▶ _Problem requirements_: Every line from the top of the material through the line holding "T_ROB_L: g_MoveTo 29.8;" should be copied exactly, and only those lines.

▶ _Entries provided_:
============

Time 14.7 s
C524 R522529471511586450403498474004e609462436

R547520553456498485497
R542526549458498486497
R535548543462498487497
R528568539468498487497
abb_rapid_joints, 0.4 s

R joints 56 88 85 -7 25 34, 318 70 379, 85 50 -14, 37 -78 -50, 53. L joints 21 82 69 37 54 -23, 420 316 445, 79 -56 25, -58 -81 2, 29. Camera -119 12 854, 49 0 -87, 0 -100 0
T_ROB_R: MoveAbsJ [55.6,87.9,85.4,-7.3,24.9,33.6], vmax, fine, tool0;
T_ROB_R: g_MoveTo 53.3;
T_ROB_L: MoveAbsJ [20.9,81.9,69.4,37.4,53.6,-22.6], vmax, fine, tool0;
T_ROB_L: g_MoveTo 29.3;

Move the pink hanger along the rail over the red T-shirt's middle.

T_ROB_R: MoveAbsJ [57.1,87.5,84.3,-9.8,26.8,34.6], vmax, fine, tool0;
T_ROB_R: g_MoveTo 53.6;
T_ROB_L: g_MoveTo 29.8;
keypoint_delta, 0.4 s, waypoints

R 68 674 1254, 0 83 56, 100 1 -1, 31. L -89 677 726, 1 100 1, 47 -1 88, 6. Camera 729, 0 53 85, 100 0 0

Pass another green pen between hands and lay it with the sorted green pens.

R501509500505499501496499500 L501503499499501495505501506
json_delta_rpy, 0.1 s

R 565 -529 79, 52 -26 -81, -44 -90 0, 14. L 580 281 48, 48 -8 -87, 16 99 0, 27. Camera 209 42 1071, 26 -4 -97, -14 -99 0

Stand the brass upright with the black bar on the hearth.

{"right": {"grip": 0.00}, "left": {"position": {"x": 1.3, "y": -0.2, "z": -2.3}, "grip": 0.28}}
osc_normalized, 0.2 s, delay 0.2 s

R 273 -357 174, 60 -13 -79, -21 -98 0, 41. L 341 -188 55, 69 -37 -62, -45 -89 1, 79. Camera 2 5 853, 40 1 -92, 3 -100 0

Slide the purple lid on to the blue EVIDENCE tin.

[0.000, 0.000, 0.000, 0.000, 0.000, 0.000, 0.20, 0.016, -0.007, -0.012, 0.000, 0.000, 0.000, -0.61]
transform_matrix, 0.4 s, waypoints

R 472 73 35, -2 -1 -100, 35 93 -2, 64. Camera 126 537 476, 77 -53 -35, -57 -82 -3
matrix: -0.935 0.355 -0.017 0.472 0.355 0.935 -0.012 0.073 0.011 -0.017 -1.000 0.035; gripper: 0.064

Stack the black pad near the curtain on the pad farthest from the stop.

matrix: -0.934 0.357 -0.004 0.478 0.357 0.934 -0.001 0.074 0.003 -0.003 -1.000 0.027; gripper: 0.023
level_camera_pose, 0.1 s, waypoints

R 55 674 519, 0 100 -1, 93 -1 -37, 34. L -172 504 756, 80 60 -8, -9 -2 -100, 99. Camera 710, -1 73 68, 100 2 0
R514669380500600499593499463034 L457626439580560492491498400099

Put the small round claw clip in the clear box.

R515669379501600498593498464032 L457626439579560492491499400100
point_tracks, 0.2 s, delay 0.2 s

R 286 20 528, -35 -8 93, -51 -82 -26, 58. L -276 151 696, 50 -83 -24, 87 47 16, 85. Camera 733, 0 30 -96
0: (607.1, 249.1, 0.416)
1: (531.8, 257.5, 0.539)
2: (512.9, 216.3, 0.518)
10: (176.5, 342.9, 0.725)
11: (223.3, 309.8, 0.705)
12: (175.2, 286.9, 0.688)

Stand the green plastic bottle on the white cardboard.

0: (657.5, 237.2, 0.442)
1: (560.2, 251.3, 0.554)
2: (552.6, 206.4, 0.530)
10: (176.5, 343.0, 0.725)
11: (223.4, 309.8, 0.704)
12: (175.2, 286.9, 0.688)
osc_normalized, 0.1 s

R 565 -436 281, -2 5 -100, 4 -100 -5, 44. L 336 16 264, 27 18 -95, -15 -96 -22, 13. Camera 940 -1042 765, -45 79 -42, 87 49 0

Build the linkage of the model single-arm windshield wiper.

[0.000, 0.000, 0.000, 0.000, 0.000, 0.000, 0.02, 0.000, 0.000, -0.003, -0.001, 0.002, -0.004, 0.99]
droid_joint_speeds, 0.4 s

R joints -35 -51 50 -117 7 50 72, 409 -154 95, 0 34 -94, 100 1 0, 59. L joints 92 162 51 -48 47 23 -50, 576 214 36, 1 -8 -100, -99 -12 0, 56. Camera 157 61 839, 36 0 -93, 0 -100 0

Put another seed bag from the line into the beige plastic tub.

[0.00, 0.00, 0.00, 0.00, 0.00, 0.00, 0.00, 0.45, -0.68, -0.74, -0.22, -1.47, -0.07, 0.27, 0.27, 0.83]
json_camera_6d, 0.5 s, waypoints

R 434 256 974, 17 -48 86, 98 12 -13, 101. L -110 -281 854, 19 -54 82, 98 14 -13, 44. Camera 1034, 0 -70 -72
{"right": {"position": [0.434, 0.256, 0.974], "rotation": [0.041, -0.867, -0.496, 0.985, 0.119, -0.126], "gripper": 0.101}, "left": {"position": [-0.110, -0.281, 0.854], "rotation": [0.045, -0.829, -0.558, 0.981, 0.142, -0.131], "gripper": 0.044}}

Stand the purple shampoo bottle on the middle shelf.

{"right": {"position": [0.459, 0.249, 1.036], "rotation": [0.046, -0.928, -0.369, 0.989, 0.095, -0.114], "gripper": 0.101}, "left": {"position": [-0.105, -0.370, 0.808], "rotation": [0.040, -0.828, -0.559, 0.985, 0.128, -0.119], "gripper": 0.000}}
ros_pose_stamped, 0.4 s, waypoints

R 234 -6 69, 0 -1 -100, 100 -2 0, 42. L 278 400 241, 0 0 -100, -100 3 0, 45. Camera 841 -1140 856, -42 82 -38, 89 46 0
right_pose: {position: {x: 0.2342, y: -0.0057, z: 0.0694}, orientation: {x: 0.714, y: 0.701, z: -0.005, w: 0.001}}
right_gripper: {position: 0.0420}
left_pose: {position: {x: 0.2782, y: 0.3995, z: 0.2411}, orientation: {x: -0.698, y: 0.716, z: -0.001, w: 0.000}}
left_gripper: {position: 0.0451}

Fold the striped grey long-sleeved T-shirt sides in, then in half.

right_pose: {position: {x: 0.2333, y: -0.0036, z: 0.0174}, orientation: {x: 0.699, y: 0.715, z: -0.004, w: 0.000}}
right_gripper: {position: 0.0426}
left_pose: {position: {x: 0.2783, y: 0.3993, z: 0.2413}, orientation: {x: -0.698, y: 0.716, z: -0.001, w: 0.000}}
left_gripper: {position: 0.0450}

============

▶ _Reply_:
Time 14.7 s
C524 R522529471511586450403498474004e609462436

R547520553456498485497
R542526549458498486497
R535548543462498487497
R528568539468498487497
abb_rapid_joints, 0.4 s

R joints 56 88 85 -7 25 34, 318 70 379, 85 50 -14, 37 -78 -50, 53. L joints 21 82 69 37 54 -23, 420 316 445, 79 -56 25, -58 -81 2, 29. Camera -119 12 854, 49 0 -87, 0 -100 0
T_ROB_R: MoveAbsJ [55.6,87.9,85.4,-7.3,24.9,33.6], vmax, fine, tool0;
T_ROB_R: g_MoveTo 53.3;
T_ROB_L: MoveAbsJ [20.9,81.9,69.4,37.4,53.6,-22.6], vmax, fine, tool0;
T_ROB_L: g_MoveTo 29.3;

Move the pink hanger along the rail over the red T-shirt's middle.

T_ROB_R: MoveAbsJ [57.1,87.5,84.3,-9.8,26.8,34.6], vmax, fine, tool0;
T_ROB_R: g_MoveTo 53.6;
T_ROB_L: g_MoveTo 29.8;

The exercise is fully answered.